Ontsnappingsroutes uit de hypocrisie
Claude Simons weerstand tegen het Gorbatsjovisme
De uitnodiging door Claude Simon Vertaling Jean A. Schalekamp Uitgever Meulenhoff, 80 p., f 22,50
Eric Gobbers
Voor een schrijver als Claude Simon is de Nobelprijs voor literatuur tegelijk een zegen en een vloek. Het is hoe dan ook een erkenning van een literair oeuvre, maar tegelijk maakt het er het leven voor een ver van de media werkend auteur niet eenvoudiger op. Hij wordt aan een pantheon van eerbiedwaardige namen toegevoegd en hij wordt een belangrijk officieel personage van wie men ronkende, humanistische verklaringen verwacht en een verantwoordelijkheidszin die zijn geboorteland tot eer strekt. En daar wringt de schoen. In zijn gelegenheidsrede tijdens de Nobelceremonie had Simon zijn literaire ethiek op vrij scherpe manier tegenover die van de vorige Franse laureaat geplaatst. Het engagement van Jean-Paul Sartre stelde de roman ten dienste van sociale en politieke ideeën en eigenlijk (zoals zijn eigen praktijk bewees) deed de literatuur niet meer ter zake. Voor de marxistische denker was zo'n burgerlijk medium te mijden (de ironie was dan ook dat de Nobelprijs toen werd toegekend aan iemand die in het boek dat hem de prijs opleverde, Les Mots, afscheid nam van de literatuur). Simons visie, die tot de nouveau roman wordt gerekend, verschilt radicaal van die gebruikswaardeopvatting. Voor hem (en in die zin was zijn toespraak een officiële aanwezigheidsverklaring van het naoorlogse Franse proza) is schrijven een asociale bezigheid, een van de laatste plekken waar het langs alle kanten bedreigde individu zijn autonomie kan behouden.
Claude Simon
abc
De uitnodiging, een uit 1987 daterende ‘vertelling’, situeert zich midden in de geschetste context.

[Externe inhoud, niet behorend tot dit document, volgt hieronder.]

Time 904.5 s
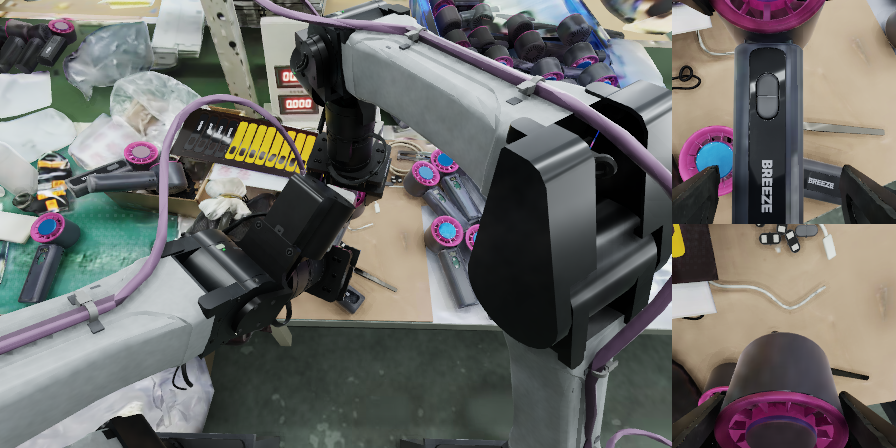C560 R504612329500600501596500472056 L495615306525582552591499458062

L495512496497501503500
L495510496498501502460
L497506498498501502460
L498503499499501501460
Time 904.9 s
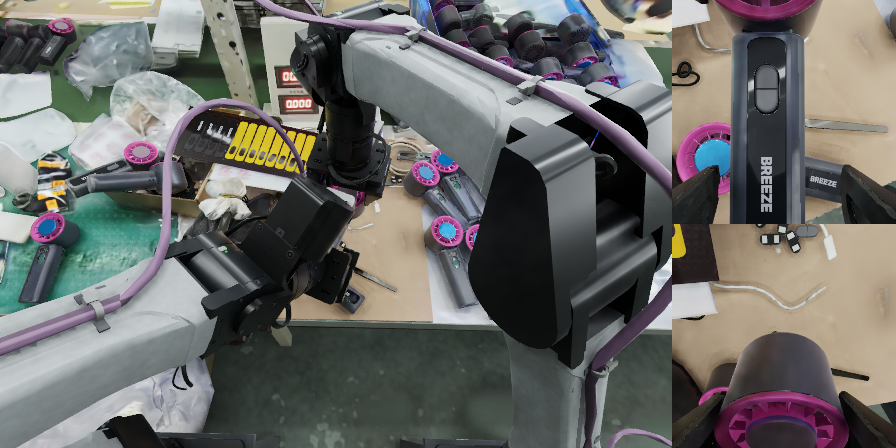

Het is een ritualistisch verslag van een bezoek aan de Sovjetunie waar Simon samen met veertien andere internationale figuren aan deelnam. De reden van zijn selectie was natuurlijk zijn recente bekroning en het is op die officialisering van zijn schrijversfunctie dat Simon in deze tekst wraak neemt. De literaire filosofie die deze auteur aanhangt, plaatst een levensgroot vraagteken bij de geschiedenis.
Centraal erin staat een radicaal afwijzen van de traditionele realisme-opvatting omdat die een bepaalde code van interpretatie als de authentieke naar voren schuift en daarmee de geschiedenis een soort vanzelfsprekendheid geeft. In de Sovjetunie, waar zich met het stalinisme toch een van de grootste trauma's van de moderne tijd heeft afgespeeld, wordt een pompeus hypocriet spektakel opgevoerd dat de genodigden een glorieus beeld van het land moet voorschotelen. Het is de geschiedenis op haar meest arrogante, zelfbewuste manier. Het enige verweer van Claude Simon tegen zijn inschakeling in een strategie die erop is gericht een stervende weer het aanzien van vitale kracht te geven, is als alles voorbij is de pretenties onbruikbaar te maken.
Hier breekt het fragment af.